An estimated 8.5 million people went to the movies this Sunday on National Cinema Day, a 5% increase in attendance from last year’s inaugural event.
On National Cinema Day, hosted by the Cinema Foundation, all showtimes in every format (including Imax and Dolby) were $4 at participating theaters.
Even with heavily discounted tickets, the box office saw a 16% increase over the previous Sunday, Aug. 20. Moviegoers aged 18-24 and 25-34 each made up 22% of the National Cinema Day audience, according to Comscore, while patrons aged 13-17 accounted for 16% of ticket buyers. Women turned out in slightly higher numbers than men, making up 52% of the audience.
“National Cinema Day was a significant success in bringing together millions of film fans of all ages to enjoy movies on the big screen,” said Bryan Braunlich, executive director of the Cinema Foundation. “Movie theaters and all our partners helped maximize the impact of the day with creative marketing and special promotions that added to the overall excitement, while a diverse slate of exciting films provided something for everyone to see. Thank you to all those hard-working individuals who make the theatrical experience magical.”

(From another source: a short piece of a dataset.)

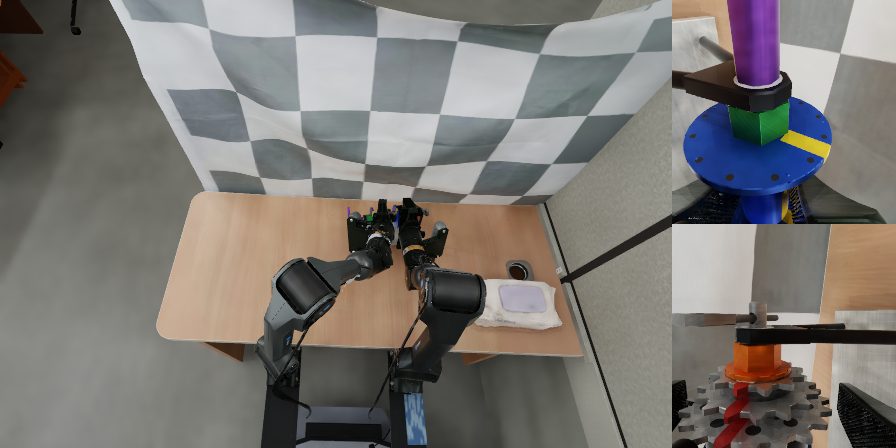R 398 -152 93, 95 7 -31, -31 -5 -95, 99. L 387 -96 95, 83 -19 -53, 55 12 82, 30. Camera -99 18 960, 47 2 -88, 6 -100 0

This year’s one-day event, which is designed to populate multiplexes and sell popcorn during the dog days of summer, accounted for $34 million in ticket sales. That’s a boost from last year’s inaugural National Cinema Day, which saw $24.3 million in revenues and brought in 8.1 million moviegoers.

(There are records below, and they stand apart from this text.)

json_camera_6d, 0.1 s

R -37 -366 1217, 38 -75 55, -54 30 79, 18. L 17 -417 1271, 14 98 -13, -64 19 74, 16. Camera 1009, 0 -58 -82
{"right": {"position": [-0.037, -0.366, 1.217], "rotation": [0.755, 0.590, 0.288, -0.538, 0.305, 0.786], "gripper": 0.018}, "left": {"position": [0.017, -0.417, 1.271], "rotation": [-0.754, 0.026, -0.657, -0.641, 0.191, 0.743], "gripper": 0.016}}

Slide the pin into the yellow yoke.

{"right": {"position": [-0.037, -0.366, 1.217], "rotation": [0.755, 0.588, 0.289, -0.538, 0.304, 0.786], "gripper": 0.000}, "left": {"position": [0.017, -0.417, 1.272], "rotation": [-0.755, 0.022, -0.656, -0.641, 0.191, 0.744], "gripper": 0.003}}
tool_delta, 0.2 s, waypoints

More than 3,000 locations, including major chains and smaller independent venues, across the U.S. and Canada participated in National Cinema Day, with theaters reporting sold-out showtimes in many formats throughout the day.

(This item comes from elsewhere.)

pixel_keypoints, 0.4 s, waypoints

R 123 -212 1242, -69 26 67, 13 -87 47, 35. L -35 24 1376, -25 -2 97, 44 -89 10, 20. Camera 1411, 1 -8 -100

“The positive response to National Cinema Day is just another reminder of how much people love going to the movie theater,” said Michael O’Leary, president and CEO of the National Association of Theatre Owners. “In every corner, audiences came together in large numbers this weekend to share in the experience of seeing great stories on the big screen. These numbers show us that the future of exhibition is strong, and that consumer enthusiasm for the theatrical experience continues unabated.”